There is still one thing missing – Kubeflow is working with different kinds of data: there is RAW data for preprocessing, then a model gets created through training and must be deployed to the inferencing server. One of the biggest challenges using containers is the persistence of data – when a container gets lost or deleted, all data inside is lost. At this point you should start thinking about a solution to store data in the backend.

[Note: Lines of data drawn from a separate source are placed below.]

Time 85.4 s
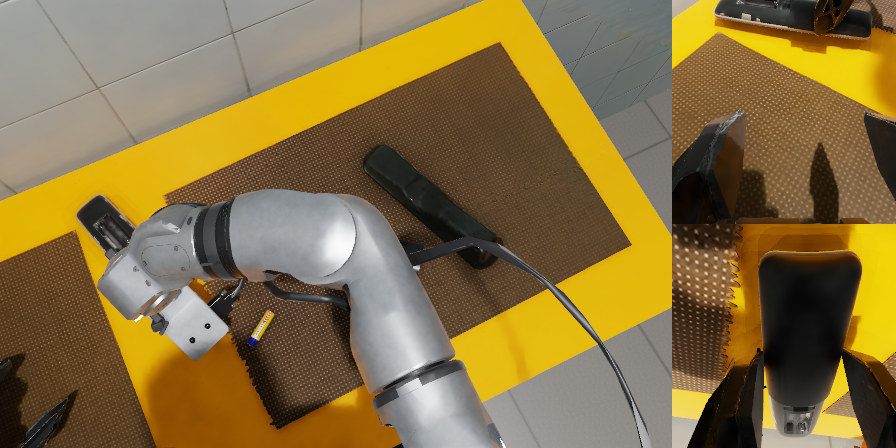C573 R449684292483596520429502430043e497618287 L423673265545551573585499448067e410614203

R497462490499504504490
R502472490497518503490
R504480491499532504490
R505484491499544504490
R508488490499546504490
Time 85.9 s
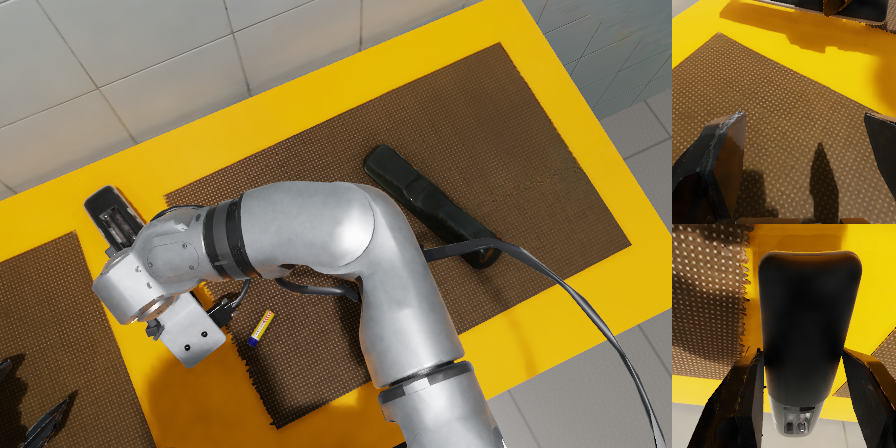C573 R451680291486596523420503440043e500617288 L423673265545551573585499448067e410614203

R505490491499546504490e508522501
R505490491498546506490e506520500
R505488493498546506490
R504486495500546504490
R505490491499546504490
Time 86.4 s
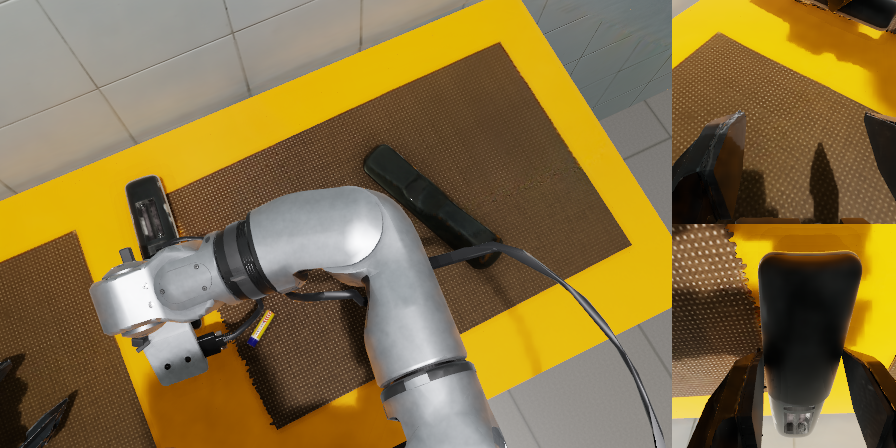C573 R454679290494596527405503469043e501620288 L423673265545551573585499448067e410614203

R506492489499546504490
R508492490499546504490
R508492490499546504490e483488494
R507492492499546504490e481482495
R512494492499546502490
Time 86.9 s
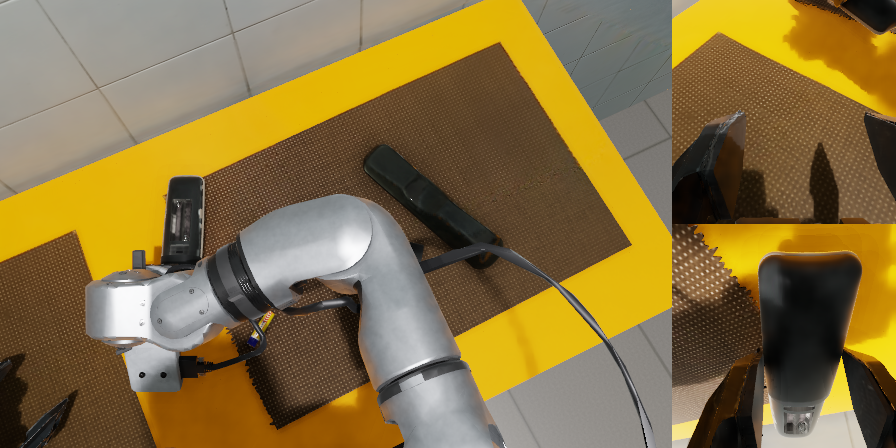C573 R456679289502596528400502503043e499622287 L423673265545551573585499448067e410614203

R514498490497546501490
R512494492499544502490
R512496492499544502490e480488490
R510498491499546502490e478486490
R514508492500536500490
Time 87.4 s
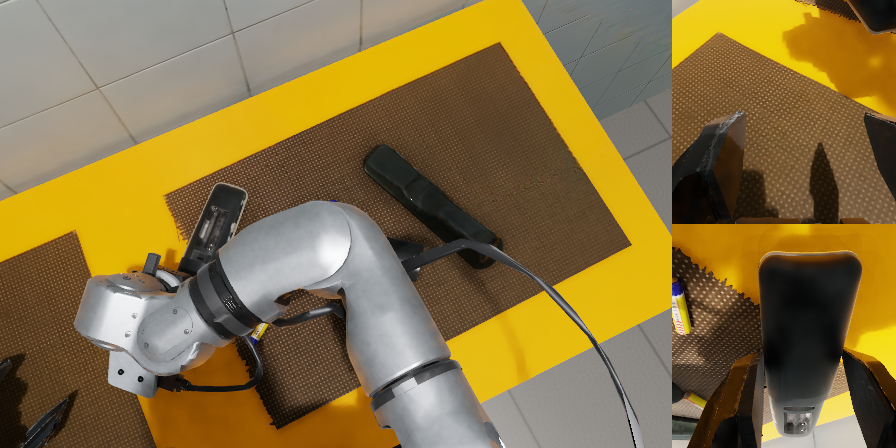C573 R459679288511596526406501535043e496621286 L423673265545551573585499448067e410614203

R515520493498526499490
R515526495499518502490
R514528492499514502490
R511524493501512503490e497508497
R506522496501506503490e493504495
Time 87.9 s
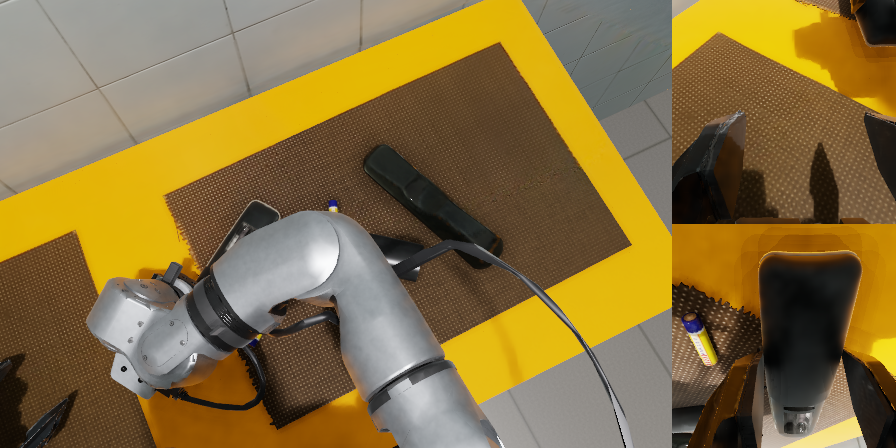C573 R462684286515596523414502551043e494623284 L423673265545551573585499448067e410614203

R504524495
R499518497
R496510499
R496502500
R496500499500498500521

Since a few years NetApp is offering an open-source storage orchestrator for Kubernetes called “trident” (https://github.com/NetApp/trident). With this software you can create storage classes inside the Kubernetes cluster which then can be used to create PVs (persistent volumes). Those PVs get claimed within deployments to be added to a container instance - from this point data written to the PV is persistent beyond the lifecycle of the container.
Long story short: how do we get trident installed? Glad you asked!

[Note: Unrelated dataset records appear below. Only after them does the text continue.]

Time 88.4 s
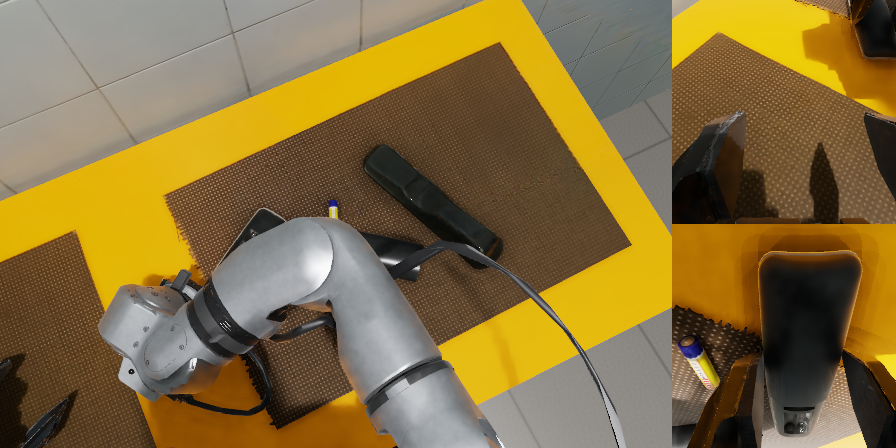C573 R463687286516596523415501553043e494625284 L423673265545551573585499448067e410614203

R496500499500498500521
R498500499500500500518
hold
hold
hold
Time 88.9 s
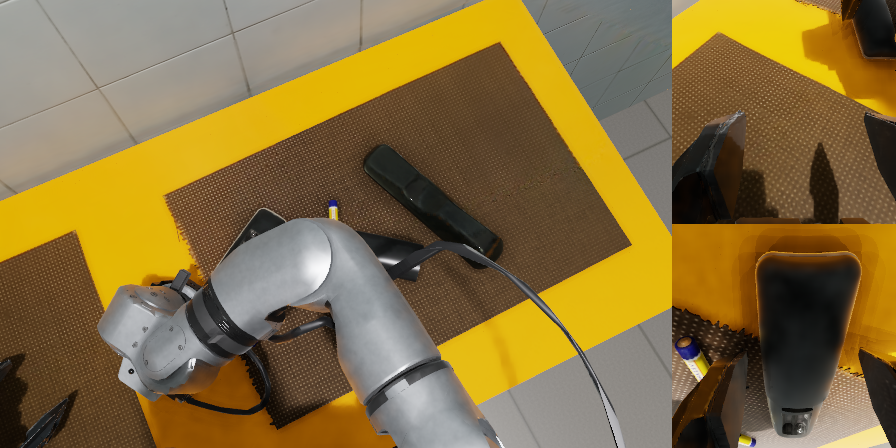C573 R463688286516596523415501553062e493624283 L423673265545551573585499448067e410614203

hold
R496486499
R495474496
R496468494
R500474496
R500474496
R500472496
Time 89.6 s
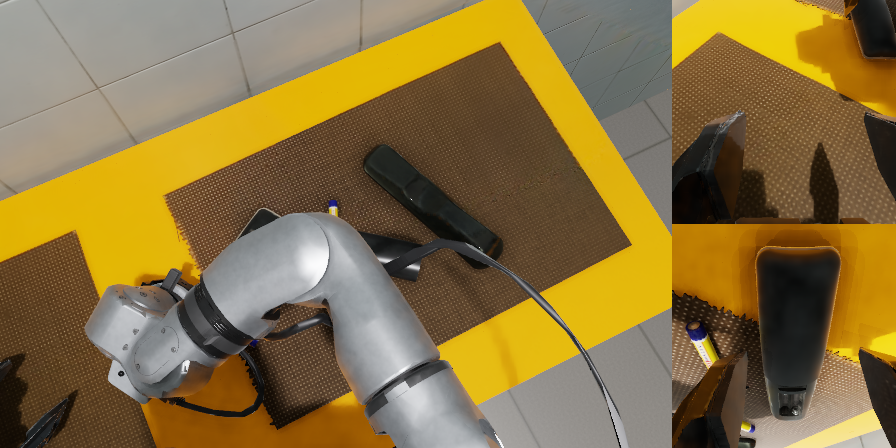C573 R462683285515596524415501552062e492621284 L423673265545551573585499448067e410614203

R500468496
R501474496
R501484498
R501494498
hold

(there is a full tutorial on https://netapp-trident.readthedocs.io/en/stable-v19.04/ - we will only cover the most important steps to keep the article short)

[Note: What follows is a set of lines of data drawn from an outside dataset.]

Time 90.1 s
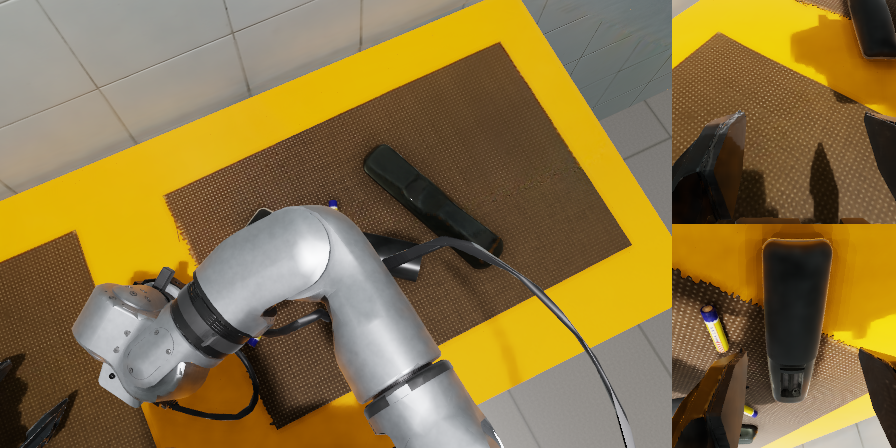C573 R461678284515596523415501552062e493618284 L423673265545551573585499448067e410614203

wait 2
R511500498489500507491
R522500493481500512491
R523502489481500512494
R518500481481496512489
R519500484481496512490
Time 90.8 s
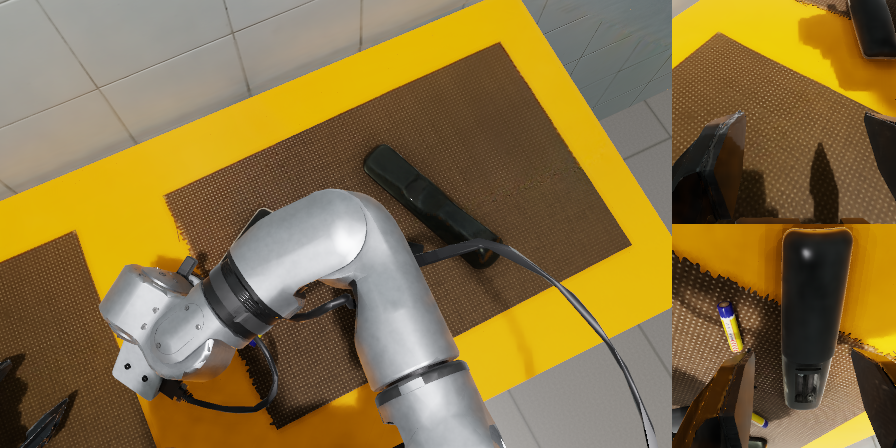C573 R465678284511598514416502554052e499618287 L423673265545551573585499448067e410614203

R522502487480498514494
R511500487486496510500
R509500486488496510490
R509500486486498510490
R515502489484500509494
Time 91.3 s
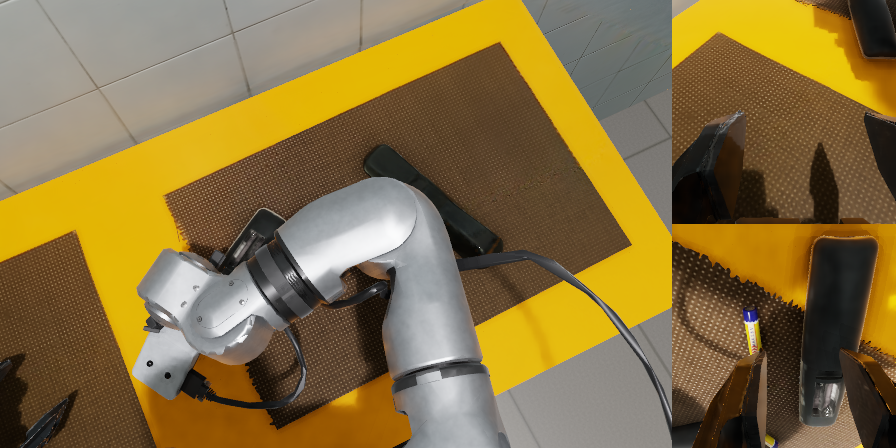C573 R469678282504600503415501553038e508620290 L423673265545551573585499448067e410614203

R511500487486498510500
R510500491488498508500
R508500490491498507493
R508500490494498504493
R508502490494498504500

First, we download the binaries from the github repository and unzip them on the Kubernetes master node:
wget https://github.com/NetApp/trident/releases/download/v19.04.1/trident-installer-19.04.1.tar.gz tar -xf trident-installer-19.04.1.tar.gz cd trident-installer
Trident is installed to its own namespace so we have to create one before we can continue:
dgxadmin@cbc-dgx1ai01:~$ kubectl create namespace trident
Afterwards we store our configuration file to connect to our NetApp system.
dgxadmin@cbc-dgx1ai01:~/trident-install/setup$ cat backend.json
{
"version": 1,
"storageDriverName": "ontap-nas",
"managementLIF": "ip_of_the_tenant_mgmt_interface",
"dataLIF": "ip_of_the_tenant_data_interface",
"svm": "name_of_the_tenant",
"username": "some_user",
"password": "some_password",
"defaults": {
"spaceReserve": "none",
"exportPolicy": "default"
}
}
Next thing is to do a try-run and check if everything is fine:
dgxadmin@cbc-dgx1ai01:~/trident-install$ ./tridentctl install --dry-run -n trident
No errors? Great! We can continue our work and do the actual installation without the “dry-run”. After successful installation there are trident pods existing in the given namespace:
dgxadmin@cbc-dgx1ai01:~/trident-install$ ./tridentctl install -n trident dgxadmin@cbc-dgx1ai01:~$ kubectl get pods -n trident NAME READY STATUS RESTARTS AGE trident-5676b84b5c-mxrp4 2/2 Running 0 2min
Next step is to create “backends” – those backends are used to attach different storage systems. We create one backend to provision storage using the same file we mentioned for installation:
dgxadmin@cbc-dgx1ai01:~/trident-install/setup$ ./tridentctl -n trident create backend -f setup/backend.json +------------------------+----------------+--------+---------+ | NAME | STORAGE DRIVER | ONLINE | VOLUMES | +------------------------+----------------+--------+---------+ | ontapnas_XXX.XXX.XX.XX | ontap-nas | true | 0 | +------------------------+----------------+--------+---------+
With backends configured we still cannot create persistent volumes due to the lack of storage classes which are the “qualities” of storage (SSD, NL-SAS etc.). Different parameters can be set for every and each class to meet your SLAs – e.g. one common concept is to have a “gold”, “silver” and “bronze” class to represent different performance levels and/or availability.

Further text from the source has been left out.